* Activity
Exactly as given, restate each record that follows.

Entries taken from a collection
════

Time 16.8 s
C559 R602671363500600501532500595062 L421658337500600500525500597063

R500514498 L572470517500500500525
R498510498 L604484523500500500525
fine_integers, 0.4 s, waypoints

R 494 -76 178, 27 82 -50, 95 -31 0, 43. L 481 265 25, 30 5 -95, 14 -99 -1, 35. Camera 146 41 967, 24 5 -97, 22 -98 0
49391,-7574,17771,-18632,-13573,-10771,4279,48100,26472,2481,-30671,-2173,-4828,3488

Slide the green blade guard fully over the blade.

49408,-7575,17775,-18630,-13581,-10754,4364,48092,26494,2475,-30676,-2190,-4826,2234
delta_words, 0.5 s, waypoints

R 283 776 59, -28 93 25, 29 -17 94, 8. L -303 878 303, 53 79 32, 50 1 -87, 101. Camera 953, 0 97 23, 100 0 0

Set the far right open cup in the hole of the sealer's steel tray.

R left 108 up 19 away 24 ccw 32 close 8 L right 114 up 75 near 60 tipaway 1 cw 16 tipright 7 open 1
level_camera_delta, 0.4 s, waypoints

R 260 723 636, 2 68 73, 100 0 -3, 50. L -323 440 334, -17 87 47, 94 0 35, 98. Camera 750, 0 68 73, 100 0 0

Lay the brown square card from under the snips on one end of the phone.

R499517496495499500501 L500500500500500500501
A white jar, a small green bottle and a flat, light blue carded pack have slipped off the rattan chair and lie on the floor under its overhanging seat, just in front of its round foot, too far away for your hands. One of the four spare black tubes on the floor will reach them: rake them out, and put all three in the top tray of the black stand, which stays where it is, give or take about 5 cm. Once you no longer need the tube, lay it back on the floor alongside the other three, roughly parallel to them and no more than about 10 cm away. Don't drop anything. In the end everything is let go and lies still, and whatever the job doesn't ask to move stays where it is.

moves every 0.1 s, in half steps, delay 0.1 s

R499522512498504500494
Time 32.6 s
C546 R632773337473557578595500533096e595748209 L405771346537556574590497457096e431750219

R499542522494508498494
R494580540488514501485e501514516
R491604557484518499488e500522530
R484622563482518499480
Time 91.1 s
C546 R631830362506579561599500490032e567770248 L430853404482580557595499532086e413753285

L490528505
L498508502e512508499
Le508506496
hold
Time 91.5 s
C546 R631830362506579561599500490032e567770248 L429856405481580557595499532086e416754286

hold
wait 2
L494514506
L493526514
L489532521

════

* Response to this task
Time 16.8 s
C559 R602671363500600501532500595062 L421658337500600500525500597063

R500514498 L572470517500500500525
R498510498 L604484523500500500525
fine_integers, 0.4 s, waypoints

R 494 -76 178, 27 82 -50, 95 -31 0, 43. L 481 265 25, 30 5 -95, 14 -99 -1, 35. Camera 146 41 967, 24 5 -97, 22 -98 0
49391,-7574,17771,-18632,-13573,-10771,4279,48100,26472,2481,-30671,-2173,-4828,3488

Slide the green blade guard fully over the blade.

49408,-7575,17775,-18630,-13581,-10754,4364,48092,26494,2475,-30676,-2190,-4826,2234
delta_words, 0.5 s, waypoints

R 283 776 59, -28 93 25, 29 -17 94, 8. L -303 878 303, 53 79 32, 50 1 -87, 101. Camera 953, 0 97 23, 100 0 0

Set the far right open cup in the hole of the sealer's steel tray.

R left 108 up 19 away 24 ccw 32 close 8 L right 114 up 75 near 60 tipaway 1 cw 16 tipright 7 open 1
level_camera_delta, 0.4 s, waypoints

R 260 723 636, 2 68 73, 100 0 -3, 50. L -323 440 334, -17 87 47, 94 0 35, 98. Camera 750, 0 68 73, 100 0 0

Lay the brown square card from under the snips on one end of the phone.

R499517496495499500501 L500500500500500500501
A white jar, a small green bottle and a flat, light blue carded pack have slipped off the rattan chair and lie on the floor under its overhanging seat, just in front of its round foot, too far away for your hands. One of the four spare black tubes on the floor will reach them: rake them out, and put all three in the top tray of the black stand, which stays where it is, give or take about 5 cm. Once you no longer need the tube, lay it back on the floor alongside the other three, roughly parallel to them and no more than about 10 cm away. Don't drop anything. In the end everything is let go and lies still, and whatever the job doesn't ask to move stays where it is.

moves every 0.1 s, in half steps, delay 0.1 s

R499522512498504500494
Time 32.6 s
C546 R632773337473557578595500533096e595748209 L405771346537556574590497457096e431750219

R499542522494508498494
R494580540488514501485e501514516
R491604557484518499488e500522530
R484622563482518499480
Time 91.1 s
C546 R631830362506579561599500490032e567770248 L430853404482580557595499532086e413753285

L490528505
L498508502e512508499
Le508506496
hold
Time 91.5 s
C546 R631830362506579561599500490032e567770248 L429856405481580557595499532086e416754286

hold
wait 2
L494514506
L493526514
L489532521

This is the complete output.